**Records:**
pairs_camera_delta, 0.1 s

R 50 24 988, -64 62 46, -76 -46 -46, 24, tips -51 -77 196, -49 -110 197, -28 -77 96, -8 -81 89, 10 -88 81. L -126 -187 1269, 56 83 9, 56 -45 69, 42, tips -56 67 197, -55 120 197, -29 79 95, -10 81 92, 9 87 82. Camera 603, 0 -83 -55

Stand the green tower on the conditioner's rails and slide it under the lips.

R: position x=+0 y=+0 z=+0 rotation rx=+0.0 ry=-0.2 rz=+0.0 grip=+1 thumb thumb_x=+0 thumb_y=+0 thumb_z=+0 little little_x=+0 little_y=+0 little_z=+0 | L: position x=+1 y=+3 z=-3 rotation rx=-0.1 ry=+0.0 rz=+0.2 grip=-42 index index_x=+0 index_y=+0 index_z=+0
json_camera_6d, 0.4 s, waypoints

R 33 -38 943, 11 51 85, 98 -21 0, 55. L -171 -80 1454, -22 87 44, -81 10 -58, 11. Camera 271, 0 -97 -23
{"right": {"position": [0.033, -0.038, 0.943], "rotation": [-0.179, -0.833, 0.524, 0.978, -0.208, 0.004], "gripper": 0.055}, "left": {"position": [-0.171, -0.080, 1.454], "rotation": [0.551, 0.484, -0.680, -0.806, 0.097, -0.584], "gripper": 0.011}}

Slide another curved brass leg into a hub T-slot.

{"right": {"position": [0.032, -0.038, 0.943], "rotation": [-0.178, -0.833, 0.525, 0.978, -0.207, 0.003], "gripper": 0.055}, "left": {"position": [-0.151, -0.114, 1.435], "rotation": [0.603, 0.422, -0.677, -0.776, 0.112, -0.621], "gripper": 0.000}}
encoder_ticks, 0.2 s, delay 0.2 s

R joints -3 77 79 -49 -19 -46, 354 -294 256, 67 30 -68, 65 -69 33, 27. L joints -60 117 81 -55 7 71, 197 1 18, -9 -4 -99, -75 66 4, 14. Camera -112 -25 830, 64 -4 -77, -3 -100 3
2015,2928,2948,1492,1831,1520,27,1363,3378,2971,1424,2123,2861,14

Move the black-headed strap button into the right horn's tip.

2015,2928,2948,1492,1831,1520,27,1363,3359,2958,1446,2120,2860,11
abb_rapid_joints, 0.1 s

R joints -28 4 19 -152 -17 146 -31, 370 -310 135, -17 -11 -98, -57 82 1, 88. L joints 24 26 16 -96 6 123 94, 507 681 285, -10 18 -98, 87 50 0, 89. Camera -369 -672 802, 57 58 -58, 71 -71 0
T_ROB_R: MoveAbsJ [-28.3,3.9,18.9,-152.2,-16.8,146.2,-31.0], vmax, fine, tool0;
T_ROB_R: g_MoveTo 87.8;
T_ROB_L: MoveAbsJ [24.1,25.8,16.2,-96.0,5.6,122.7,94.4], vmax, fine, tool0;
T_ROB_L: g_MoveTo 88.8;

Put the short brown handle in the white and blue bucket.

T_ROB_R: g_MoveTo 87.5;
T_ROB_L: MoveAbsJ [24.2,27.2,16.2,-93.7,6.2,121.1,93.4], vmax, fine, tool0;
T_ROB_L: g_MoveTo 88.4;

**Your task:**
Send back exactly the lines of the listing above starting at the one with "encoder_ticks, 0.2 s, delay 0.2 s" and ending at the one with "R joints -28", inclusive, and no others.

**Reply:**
encoder_ticks, 0.2 s, delay 0.2 s

R joints -3 77 79 -49 -19 -46, 354 -294 256, 67 30 -68, 65 -69 33, 27. L joints -60 117 81 -55 7 71, 197 1 18, -9 -4 -99, -75 66 4, 14. Camera -112 -25 830, 64 -4 -77, -3 -100 3
2015,2928,2948,1492,1831,1520,27,1363,3378,2971,1424,2123,2861,14

Move the black-headed strap button into the right horn's tip.

2015,2928,2948,1492,1831,1520,27,1363,3359,2958,1446,2120,2860,11
abb_rapid_joints, 0.1 s

R joints -28 4 19 -152 -17 146 -31, 370 -310 135, -17 -11 -98, -57 82 1, 88. L joints 24 26 16 -96 6 123 94, 507 681 285, -10 18 -98, 87 50 0, 89. Camera -369 -672 802, 57 58 -58, 71 -71 0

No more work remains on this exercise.